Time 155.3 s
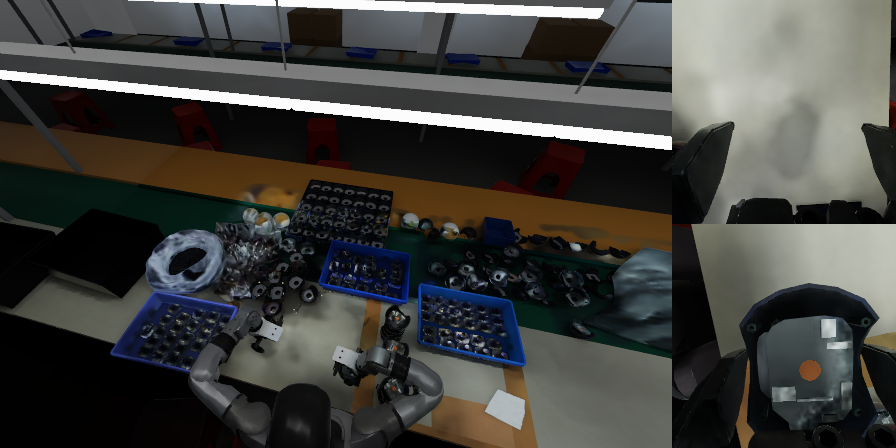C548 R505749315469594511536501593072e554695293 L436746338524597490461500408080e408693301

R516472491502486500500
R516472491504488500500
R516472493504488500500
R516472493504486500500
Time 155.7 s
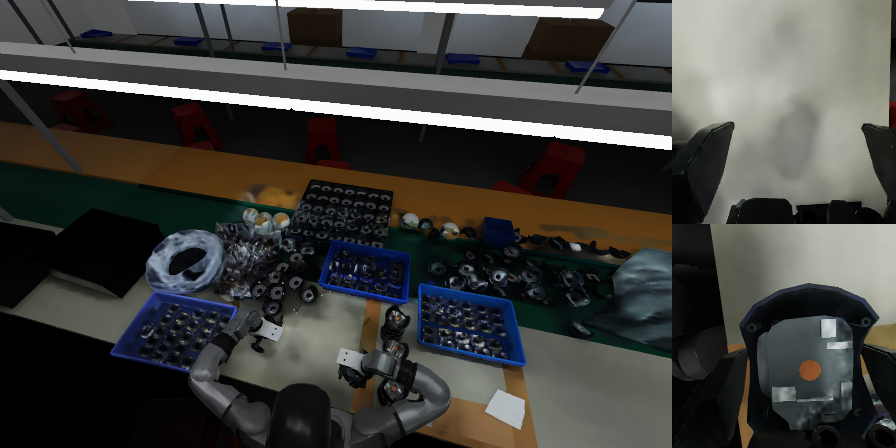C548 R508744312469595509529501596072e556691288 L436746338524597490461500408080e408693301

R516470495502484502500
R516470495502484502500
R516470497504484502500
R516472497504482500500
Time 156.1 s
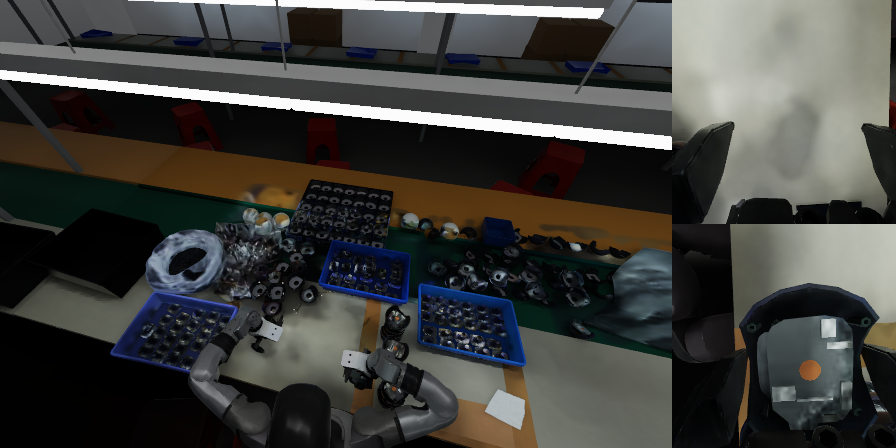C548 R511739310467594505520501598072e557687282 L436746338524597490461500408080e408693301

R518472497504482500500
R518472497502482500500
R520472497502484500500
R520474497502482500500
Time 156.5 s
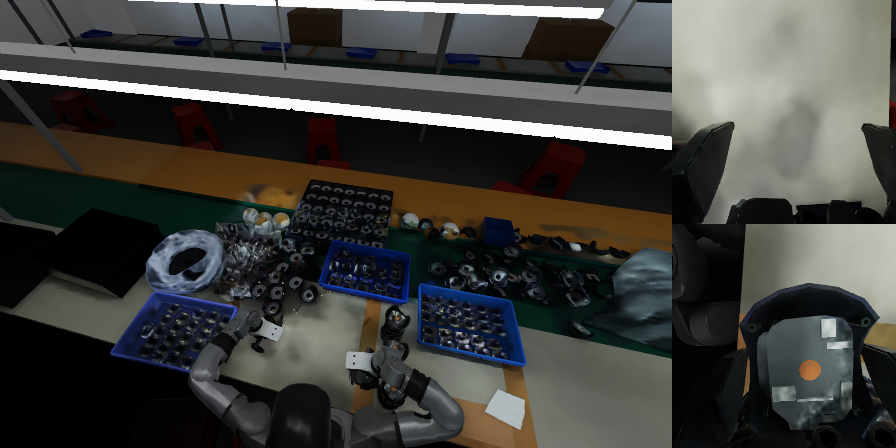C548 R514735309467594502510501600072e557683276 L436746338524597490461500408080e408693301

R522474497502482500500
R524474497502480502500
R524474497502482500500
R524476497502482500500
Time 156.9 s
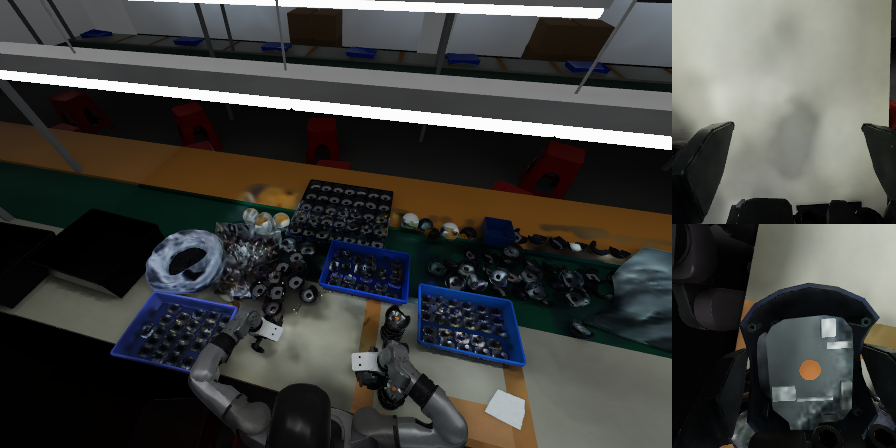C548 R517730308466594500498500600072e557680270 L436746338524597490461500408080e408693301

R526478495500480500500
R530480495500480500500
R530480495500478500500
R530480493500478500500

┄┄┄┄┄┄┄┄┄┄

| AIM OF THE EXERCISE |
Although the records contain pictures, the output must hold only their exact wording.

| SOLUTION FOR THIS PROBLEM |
Time 155.3 s
C548 R505749315469594511536501593072e554695293 L436746338524597490461500408080e408693301

R516472491502486500500
R516472491504488500500
R516472493504488500500
R516472493504486500500
Time 155.7 s
C548 R508744312469595509529501596072e556691288 L436746338524597490461500408080e408693301

R516470495502484502500
R516470495502484502500
R516470497504484502500
R516472497504482500500
Time 156.1 s
C548 R511739310467594505520501598072e557687282 L436746338524597490461500408080e408693301

R518472497504482500500
R518472497502482500500
R520472497502484500500
R520474497502482500500
Time 156.5 s
C548 R514735309467594502510501600072e557683276 L436746338524597490461500408080e408693301

R522474497502482500500
R524474497502480502500
R524474497502482500500
R524476497502482500500
Time 156.9 s
C548 R517730308466594500498500600072e557680270 L436746338524597490461500408080e408693301

R526478495500480500500
R530480495500480500500
R530480495500478500500
R530480493500478500500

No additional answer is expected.